C. to about 100.degree. C. for about 10 to about 60 minutes, e.g.
to 80.degree. C. for about 40 minutes. The so-obtained composition
represents a powder which is insoluble in boiling water.
[0017] The compositions of the present invention may find use
particularly as additives to vegetable fats such as margarine where
they provide increased stability of the particular ingredient as
compared to similar compositions which do not contain a hardened
vegetable fat. They may be present, e.g., in vegetable fats in an
amount to provide from about 1 to about 2000 ppm of carotenoid.
[0018] The following Example illustrates the invention further.
EXAMPLE
[0019] 44 g of gelatin (Bloom 140), 48 g of fructose, 20 g of
glycerol and 3 g of ascorbyl palmitate were dissolved in water at
60.degree. C. The pH was adjusted to 7.6 by the addition of 2.4 ml
of 20% (wt/vol) aqueous sodium hydroxide solution to yield Phase I.
11 g of lutein cake base (75%, Kemin Foods, Des Moines, Iowa, USA),
4.8 g of lycopene (70%, LycoRed Natural Products Industries Ltd.,
Israel), 20 g of sunflower fat and 3 g of d,l-.alpha.-tocopherol
were dissolved in 150 ml of chloroform with heating to reflux.

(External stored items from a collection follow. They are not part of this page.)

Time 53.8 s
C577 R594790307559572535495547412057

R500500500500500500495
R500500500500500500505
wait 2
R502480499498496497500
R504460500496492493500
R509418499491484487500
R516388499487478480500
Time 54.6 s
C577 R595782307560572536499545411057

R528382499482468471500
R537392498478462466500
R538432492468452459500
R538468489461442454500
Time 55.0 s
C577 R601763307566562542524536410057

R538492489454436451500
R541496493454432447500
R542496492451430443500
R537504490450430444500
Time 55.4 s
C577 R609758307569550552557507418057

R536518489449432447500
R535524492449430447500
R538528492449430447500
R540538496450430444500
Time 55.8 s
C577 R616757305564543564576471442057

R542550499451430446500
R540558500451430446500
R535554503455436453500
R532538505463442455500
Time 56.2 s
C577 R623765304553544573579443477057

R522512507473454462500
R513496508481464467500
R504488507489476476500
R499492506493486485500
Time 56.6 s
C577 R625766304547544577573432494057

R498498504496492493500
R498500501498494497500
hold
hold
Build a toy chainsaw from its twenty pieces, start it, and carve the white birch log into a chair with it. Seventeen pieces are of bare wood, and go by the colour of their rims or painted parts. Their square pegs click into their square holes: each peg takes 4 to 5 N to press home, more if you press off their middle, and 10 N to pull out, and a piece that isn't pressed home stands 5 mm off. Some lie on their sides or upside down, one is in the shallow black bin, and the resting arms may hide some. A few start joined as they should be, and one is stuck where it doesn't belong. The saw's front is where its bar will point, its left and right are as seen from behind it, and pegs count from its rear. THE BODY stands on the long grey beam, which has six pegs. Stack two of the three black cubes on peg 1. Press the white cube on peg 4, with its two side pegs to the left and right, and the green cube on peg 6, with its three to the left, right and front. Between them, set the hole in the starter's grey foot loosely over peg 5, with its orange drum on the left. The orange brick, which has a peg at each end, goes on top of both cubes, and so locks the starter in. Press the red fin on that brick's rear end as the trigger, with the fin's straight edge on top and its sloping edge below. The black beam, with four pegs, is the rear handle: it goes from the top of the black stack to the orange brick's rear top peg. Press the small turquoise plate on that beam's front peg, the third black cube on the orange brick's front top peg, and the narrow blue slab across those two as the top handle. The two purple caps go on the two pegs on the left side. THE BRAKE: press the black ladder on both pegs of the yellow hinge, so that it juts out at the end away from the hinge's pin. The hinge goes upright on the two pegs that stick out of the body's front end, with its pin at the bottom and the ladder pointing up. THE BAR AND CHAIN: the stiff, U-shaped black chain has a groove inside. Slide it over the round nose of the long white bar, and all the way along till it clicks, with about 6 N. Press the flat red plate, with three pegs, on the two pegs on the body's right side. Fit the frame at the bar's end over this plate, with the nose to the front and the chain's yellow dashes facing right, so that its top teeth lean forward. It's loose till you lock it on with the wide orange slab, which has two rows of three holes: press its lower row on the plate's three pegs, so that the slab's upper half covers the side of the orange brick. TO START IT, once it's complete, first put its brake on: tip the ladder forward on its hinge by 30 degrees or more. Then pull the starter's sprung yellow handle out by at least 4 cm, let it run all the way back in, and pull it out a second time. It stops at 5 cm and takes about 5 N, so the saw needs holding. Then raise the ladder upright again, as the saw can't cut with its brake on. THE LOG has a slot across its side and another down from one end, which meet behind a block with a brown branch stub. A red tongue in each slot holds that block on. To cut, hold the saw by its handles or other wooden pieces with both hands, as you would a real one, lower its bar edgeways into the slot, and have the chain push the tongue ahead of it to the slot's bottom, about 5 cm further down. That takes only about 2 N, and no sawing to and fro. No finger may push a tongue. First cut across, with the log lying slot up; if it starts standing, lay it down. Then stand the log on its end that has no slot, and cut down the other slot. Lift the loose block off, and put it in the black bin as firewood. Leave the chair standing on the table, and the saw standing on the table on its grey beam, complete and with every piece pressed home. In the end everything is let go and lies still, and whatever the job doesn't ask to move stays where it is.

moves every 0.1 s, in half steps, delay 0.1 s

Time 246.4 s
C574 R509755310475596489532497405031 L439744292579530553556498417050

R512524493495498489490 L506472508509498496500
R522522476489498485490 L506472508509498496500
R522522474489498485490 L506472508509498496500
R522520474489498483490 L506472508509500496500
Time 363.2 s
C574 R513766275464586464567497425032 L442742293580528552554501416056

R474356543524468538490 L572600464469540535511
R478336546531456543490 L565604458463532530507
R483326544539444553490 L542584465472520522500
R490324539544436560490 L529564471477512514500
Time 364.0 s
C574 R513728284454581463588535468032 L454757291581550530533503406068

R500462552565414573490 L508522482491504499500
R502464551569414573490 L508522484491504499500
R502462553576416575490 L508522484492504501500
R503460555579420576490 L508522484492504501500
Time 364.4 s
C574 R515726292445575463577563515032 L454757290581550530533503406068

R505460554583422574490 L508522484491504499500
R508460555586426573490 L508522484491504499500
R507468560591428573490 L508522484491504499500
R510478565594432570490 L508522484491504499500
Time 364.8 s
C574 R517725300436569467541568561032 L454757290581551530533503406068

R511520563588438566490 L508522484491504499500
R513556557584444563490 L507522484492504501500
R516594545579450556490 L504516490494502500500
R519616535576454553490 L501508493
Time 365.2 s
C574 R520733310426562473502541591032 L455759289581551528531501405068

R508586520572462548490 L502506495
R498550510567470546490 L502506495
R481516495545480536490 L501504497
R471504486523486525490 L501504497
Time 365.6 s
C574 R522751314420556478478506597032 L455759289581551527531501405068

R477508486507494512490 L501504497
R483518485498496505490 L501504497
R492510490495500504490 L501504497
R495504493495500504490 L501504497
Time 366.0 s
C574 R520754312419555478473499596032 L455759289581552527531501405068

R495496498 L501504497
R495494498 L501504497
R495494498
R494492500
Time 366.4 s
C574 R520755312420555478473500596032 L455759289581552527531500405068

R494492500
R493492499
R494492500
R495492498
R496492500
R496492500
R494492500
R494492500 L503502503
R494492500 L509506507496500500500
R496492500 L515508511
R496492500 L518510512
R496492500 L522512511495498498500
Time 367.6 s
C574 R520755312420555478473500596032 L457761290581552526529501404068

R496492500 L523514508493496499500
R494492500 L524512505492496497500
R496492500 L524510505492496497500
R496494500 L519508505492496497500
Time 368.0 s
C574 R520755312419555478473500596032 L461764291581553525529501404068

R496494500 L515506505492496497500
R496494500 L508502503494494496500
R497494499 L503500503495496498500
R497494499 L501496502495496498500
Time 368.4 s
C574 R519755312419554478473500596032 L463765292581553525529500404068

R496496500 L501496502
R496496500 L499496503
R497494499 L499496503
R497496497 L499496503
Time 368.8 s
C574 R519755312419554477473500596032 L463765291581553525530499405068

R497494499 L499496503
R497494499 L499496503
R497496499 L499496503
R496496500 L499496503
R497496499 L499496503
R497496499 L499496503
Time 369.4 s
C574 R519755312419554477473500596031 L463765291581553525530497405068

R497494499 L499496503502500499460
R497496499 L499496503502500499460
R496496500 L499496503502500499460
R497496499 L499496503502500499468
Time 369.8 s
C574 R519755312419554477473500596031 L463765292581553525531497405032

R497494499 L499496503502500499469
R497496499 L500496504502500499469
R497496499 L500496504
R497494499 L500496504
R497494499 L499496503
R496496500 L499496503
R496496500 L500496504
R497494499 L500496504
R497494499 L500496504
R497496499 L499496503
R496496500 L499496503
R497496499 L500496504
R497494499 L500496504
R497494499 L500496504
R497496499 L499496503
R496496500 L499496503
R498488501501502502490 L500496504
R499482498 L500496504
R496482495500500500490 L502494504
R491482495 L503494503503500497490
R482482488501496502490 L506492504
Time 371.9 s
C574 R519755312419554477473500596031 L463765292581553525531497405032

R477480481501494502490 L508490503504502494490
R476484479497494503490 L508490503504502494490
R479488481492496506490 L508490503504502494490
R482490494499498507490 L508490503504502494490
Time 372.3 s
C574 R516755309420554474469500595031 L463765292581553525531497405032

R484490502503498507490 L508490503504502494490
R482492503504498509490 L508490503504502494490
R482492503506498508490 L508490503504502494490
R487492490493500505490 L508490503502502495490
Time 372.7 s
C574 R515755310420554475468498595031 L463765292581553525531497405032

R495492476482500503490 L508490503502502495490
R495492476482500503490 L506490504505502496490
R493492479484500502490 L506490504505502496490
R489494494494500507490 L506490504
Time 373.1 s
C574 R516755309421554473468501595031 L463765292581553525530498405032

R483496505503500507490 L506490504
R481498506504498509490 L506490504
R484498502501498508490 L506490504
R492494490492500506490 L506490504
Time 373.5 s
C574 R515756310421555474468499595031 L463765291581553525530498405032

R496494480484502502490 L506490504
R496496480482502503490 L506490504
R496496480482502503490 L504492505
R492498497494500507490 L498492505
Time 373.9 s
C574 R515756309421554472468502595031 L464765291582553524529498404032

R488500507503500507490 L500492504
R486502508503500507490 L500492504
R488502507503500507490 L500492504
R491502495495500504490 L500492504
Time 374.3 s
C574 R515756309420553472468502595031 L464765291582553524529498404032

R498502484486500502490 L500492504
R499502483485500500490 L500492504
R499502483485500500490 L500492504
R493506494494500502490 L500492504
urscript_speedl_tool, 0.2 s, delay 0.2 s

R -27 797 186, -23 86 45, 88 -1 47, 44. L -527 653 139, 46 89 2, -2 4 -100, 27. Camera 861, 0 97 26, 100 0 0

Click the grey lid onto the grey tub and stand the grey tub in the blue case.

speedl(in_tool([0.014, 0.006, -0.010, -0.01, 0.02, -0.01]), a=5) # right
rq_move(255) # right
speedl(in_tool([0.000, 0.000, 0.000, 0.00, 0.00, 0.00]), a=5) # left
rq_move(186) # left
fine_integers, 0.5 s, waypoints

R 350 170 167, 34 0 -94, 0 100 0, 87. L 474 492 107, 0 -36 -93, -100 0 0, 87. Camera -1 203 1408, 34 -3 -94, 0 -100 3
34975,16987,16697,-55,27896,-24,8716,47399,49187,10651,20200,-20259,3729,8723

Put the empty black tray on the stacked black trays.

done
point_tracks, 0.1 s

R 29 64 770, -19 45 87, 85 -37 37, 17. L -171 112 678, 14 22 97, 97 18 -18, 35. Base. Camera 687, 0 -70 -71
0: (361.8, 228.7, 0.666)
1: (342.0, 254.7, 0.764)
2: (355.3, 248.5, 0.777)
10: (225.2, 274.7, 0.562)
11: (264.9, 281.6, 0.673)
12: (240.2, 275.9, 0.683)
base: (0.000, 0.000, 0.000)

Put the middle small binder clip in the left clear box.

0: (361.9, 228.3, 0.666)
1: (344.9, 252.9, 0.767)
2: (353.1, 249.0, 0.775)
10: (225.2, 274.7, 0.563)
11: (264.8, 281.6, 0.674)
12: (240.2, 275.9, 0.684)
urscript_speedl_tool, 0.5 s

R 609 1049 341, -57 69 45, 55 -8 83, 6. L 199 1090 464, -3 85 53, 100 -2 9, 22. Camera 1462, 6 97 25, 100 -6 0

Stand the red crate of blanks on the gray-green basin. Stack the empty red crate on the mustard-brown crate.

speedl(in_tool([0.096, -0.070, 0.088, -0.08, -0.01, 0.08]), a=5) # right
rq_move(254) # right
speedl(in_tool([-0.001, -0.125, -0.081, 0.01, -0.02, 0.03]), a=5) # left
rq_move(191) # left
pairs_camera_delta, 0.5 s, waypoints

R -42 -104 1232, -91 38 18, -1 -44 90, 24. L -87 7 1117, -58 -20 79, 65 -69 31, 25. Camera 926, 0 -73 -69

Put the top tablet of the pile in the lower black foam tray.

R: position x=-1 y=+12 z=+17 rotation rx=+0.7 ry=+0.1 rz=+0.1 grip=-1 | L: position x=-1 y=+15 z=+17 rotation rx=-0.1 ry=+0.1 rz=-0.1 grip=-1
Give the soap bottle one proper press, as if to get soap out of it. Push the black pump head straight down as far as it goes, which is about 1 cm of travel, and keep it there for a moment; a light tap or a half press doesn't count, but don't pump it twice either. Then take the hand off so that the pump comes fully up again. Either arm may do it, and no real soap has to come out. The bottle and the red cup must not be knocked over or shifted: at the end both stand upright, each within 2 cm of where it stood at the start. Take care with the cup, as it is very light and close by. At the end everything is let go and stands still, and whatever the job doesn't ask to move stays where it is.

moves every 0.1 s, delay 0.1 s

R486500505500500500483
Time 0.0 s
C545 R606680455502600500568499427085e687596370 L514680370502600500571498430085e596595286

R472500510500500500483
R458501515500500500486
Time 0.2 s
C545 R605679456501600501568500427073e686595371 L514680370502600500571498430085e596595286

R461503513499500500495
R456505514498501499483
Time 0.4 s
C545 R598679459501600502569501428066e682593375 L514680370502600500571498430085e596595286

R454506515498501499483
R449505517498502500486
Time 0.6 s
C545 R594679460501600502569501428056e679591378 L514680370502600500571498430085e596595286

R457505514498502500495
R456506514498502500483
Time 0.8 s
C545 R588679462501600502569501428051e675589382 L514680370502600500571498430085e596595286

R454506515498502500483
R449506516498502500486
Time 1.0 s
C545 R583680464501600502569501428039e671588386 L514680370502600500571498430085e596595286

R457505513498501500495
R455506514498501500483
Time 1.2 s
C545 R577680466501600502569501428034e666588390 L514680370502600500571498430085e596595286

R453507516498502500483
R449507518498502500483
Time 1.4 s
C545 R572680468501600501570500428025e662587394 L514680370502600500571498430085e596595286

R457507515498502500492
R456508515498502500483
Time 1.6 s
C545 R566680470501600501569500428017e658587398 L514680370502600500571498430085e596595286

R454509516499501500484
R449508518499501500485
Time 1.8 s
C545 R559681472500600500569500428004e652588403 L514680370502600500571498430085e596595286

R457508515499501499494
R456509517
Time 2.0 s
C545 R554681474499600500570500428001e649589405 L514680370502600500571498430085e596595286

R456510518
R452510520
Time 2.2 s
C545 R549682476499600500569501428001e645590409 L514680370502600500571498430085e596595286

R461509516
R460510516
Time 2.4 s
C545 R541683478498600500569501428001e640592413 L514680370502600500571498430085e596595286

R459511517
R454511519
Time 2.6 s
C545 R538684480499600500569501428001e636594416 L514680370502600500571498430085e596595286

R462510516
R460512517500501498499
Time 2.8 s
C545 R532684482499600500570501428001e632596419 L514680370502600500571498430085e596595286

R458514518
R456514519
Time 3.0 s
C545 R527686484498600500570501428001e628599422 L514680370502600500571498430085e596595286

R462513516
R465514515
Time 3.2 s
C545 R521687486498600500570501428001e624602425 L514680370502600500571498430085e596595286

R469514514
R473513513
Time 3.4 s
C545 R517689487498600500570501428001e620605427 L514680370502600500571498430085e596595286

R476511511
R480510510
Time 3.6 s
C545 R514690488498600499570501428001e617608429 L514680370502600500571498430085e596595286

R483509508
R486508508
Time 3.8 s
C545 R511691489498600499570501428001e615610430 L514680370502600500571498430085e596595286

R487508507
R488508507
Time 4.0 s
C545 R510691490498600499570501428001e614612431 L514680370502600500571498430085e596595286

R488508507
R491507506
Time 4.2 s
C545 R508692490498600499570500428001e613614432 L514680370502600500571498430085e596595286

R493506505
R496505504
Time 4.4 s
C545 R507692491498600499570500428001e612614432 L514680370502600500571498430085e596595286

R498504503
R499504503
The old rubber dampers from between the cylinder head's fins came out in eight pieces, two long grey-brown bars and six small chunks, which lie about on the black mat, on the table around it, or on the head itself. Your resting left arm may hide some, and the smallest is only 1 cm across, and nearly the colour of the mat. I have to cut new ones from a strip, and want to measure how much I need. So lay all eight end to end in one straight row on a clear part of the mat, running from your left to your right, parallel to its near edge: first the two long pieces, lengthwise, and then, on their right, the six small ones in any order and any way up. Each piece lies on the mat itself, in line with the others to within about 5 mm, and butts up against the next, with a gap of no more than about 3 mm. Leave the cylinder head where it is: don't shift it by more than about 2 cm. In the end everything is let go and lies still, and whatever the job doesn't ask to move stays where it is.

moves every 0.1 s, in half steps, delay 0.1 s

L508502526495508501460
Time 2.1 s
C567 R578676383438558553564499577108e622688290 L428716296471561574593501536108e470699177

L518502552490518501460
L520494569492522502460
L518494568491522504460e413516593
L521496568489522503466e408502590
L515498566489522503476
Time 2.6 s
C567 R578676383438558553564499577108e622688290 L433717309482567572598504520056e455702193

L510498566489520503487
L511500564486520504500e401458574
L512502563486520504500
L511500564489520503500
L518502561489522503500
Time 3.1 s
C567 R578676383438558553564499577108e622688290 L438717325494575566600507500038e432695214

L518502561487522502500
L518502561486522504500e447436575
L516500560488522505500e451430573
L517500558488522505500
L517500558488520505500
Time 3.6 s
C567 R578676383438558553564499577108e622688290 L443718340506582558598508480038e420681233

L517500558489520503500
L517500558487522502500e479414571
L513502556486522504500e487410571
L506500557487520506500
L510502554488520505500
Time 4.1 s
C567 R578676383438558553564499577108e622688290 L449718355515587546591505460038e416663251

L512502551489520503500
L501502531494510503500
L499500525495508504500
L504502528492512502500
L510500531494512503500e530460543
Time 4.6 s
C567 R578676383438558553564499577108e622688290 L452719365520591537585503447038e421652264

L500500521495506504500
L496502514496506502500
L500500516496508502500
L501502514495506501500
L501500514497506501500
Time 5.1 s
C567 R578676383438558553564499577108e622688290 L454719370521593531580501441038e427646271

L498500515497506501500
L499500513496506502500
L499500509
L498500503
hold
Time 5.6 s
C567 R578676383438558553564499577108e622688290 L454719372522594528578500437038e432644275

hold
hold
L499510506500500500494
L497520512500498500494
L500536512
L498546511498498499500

There was thus obtained phase II. Phase II was slowly emulsified
into Phase I at 45.degree. C. using a rotor-stator emulsifier to
obtain a particle size of the inner phase of 214 nm. The chloroform
was distilled off and the resulting emulsion sprayed into a
fluidized starch bed. The so-obtained beadlets were separated by
sieving and dried in a fluidized bed. The so-obtained a powder was
transferred to a round-bottom flask and heated for 40 minutes in an
oil bath of 80.degree. C. in a rotary dryer.
[0020] The so-obtained product was incorporated into margarine in
carotenoid concentrations of 260 ppm and 2000 ppm. After storage
for four weeks at 4.degree. C. the retention of the carotenoids was
determined by spectrophotometry and was found to be 100%.